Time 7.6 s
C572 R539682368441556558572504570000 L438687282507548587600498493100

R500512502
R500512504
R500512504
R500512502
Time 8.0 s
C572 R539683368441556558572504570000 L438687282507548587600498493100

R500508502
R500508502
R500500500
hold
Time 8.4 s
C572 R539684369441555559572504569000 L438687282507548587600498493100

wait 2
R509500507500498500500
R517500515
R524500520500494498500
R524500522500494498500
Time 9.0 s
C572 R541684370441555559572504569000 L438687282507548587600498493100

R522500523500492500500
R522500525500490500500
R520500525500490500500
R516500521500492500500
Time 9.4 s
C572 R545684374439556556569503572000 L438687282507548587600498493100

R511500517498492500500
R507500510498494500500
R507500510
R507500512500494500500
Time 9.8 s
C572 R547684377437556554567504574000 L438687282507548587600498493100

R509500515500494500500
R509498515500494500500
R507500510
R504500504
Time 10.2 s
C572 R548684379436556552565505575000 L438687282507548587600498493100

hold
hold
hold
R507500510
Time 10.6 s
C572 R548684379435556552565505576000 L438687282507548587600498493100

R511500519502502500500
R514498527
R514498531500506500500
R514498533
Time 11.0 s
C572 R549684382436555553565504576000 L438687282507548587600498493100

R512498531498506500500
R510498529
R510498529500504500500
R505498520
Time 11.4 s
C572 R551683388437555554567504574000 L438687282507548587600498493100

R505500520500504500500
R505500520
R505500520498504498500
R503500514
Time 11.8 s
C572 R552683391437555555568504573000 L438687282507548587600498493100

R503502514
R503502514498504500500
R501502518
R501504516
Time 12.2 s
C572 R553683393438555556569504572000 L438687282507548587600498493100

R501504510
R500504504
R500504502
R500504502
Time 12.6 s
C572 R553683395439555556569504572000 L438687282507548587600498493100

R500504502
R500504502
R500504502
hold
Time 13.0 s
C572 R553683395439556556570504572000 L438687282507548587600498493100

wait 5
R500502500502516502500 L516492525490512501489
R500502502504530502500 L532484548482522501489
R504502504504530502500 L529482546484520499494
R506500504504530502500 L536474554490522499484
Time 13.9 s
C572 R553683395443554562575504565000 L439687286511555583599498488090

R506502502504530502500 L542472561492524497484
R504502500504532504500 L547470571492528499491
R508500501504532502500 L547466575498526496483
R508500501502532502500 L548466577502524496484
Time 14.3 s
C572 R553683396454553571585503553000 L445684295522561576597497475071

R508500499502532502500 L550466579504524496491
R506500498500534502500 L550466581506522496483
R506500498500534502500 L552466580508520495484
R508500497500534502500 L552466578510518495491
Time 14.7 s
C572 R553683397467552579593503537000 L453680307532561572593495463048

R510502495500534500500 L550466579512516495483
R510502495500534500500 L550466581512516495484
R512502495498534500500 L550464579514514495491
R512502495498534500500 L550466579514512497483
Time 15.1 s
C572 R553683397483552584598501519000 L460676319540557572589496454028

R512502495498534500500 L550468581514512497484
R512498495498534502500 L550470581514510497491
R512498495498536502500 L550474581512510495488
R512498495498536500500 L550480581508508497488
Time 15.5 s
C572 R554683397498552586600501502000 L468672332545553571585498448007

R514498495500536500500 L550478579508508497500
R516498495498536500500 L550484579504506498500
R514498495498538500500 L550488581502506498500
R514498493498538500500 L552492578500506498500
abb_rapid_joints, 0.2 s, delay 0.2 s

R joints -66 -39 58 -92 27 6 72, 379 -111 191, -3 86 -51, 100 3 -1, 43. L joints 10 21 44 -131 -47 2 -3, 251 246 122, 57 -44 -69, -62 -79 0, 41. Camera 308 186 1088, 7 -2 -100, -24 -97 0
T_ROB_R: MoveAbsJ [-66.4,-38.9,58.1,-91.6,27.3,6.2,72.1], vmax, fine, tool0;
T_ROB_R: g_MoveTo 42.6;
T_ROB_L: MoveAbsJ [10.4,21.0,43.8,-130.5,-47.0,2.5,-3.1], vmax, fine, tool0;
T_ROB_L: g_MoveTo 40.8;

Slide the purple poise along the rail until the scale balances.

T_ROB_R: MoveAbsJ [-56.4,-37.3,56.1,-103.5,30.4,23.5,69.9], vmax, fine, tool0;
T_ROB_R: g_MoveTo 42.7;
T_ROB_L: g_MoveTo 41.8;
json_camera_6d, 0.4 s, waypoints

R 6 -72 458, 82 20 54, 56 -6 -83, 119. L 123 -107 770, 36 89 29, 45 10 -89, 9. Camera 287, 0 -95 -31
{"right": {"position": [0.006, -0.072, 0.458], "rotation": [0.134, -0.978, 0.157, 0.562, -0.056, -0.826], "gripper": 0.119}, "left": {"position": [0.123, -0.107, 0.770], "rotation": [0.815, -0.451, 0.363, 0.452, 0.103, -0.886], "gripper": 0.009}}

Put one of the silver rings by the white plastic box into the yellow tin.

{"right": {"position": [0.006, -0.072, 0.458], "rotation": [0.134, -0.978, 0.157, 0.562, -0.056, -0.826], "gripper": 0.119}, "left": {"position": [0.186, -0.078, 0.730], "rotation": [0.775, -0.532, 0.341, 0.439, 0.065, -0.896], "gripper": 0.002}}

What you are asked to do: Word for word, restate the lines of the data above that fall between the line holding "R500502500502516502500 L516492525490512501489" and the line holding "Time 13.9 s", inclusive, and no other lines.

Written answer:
R500502500502516502500 L516492525490512501489
R500502502504530502500 L532484548482522501489
R504502504504530502500 L529482546484520499494
R506500504504530502500 L536474554490522499484
Time 13.9 s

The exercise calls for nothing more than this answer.